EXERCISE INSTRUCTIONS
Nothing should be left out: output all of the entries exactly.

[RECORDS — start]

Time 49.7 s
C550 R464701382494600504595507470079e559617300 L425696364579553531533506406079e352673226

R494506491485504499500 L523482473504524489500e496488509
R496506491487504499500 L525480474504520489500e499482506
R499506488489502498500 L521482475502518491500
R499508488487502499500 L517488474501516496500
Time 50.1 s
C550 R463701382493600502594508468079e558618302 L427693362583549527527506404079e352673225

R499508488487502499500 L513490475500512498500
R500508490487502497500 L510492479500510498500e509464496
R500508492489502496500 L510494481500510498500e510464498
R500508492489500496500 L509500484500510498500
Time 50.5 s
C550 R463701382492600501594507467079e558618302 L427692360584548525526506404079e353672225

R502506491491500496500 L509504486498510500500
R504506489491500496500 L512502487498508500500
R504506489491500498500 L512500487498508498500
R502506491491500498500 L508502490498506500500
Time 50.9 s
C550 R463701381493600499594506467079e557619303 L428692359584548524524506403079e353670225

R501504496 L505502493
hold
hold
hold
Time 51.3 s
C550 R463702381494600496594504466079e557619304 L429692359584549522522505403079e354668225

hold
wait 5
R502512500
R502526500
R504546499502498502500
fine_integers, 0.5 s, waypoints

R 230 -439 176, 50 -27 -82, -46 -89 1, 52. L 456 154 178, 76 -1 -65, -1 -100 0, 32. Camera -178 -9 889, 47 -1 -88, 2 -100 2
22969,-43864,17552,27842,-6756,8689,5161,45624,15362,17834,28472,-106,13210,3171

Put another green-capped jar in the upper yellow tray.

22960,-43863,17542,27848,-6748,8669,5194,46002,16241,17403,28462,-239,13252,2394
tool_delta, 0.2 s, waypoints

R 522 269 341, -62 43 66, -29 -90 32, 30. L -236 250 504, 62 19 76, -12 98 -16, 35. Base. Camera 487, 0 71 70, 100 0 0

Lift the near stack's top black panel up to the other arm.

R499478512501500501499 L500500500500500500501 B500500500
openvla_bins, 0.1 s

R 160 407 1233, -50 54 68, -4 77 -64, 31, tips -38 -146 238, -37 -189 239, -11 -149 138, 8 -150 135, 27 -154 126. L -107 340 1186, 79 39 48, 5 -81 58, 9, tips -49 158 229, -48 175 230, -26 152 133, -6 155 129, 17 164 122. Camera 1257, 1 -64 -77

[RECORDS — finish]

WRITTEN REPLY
Time 49.7 s
C550 R464701382494600504595507470079e559617300 L425696364579553531533506406079e352673226

R494506491485504499500 L523482473504524489500e496488509
R496506491487504499500 L525480474504520489500e499482506
R499506488489502498500 L521482475502518491500
R499508488487502499500 L517488474501516496500
Time 50.1 s
C550 R463701382493600502594508468079e558618302 L427693362583549527527506404079e352673225

R499508488487502499500 L513490475500512498500
R500508490487502497500 L510492479500510498500e509464496
R500508492489502496500 L510494481500510498500e510464498
R500508492489500496500 L509500484500510498500
Time 50.5 s
C550 R463701382492600501594507467079e558618302 L427692360584548525526506404079e353672225

R502506491491500496500 L509504486498510500500
R504506489491500496500 L512502487498508500500
R504506489491500498500 L512500487498508498500
R502506491491500498500 L508502490498506500500
Time 50.9 s
C550 R463701381493600499594506467079e557619303 L428692359584548524524506403079e353670225

R501504496 L505502493
hold
hold
hold
Time 51.3 s
C550 R463702381494600496594504466079e557619304 L429692359584549522522505403079e354668225

hold
wait 5
R502512500
R502526500
R504546499502498502500
fine_integers, 0.5 s, waypoints

R 230 -439 176, 50 -27 -82, -46 -89 1, 52. L 456 154 178, 76 -1 -65, -1 -100 0, 32. Camera -178 -9 889, 47 -1 -88, 2 -100 2
22969,-43864,17552,27842,-6756,8689,5161,45624,15362,17834,28472,-106,13210,3171

Put another green-capped jar in the upper yellow tray.

22960,-43863,17542,27848,-6748,8669,5194,46002,16241,17403,28462,-239,13252,2394
tool_delta, 0.2 s, waypoints

R 522 269 341, -62 43 66, -29 -90 32, 30. L -236 250 504, 62 19 76, -12 98 -16, 35. Base. Camera 487, 0 71 70, 100 0 0

Lift the near stack's top black panel up to the other arm.

R499478512501500501499 L500500500500500500501 B500500500
openvla_bins, 0.1 s

R 160 407 1233, -50 54 68, -4 77 -64, 31, tips -38 -146 238, -37 -189 239, -11 -149 138, 8 -150 135, 27 -154 126. L -107 340 1186, 79 39 48, 5 -81 58, 9, tips -49 158 229, -48 175 230, -26 152 133, -6 155 129, 17 164 122. Camera 1257, 1 -64 -77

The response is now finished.